More Recipes You’ll Love
If you loved this recipe, check out some of these:
Beef Sukiyaki Nabe Udon
- 2 portions udon noodles
- 30 g green onion(s) diagonal cut, white part
- 1 tsp cooking oil or a little beef fat
- 500 ml dashi stock
- 75 ml soy sauce
- 75 ml mirin
- 1 tbsp brown sugar
- 30 g carrot(s) peeled and cut into rounds
- 2 fresh shiitake mushroom(s) stems trimmed
- 50 g crown daisy shungiku, see in post for alternatives
- 150 g beef thinly sliced, see in post for best parts to use
- 150 g firm tofu momen tofu, cut into thick slices
- 1 tsp red pickled ginger benishoga, optional, to garnish
- 2 medium egg(s) pasteurised, optional for dipping
- First, boil 2 portions udon noodles for 3-4 minutes less than the time stated on the packaging. Pour the noodles into a colander to drain and rinse to remove any excess starch.
- Cut 30 g green onion(s) into thick diagonal pieces and brown them in a small frying pan with 1 tsp cooking oil or beef fat. Once browned, remove from the heat and set aside.

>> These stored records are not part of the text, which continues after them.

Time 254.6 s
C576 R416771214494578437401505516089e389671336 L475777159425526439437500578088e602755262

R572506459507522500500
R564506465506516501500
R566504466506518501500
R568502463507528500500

- Take your donabe (earthenware pot) and add 500 ml dashi stock, 75 ml soy sauce, 75 ml mirin and 1 tbsp brown sugar. Add 30 g carrot(s) to the pot and bring the broth to the boil. Let it bubble for 1-2 minutes.
- Add all of the other ingredients (fried long onion from earlier, 150 g beef, 2 fresh shiitake mushroom(s), 50 g crown daisy, 150 g firm tofu and udon) and cook with the lid on for 3-4 minutes on a medium heat.
- Enjoy straight from the pot or divide into portions. Each serving can be served with 1 tsp red pickled ginger (benishoga) and a raw whisked egg (optional – for dipping).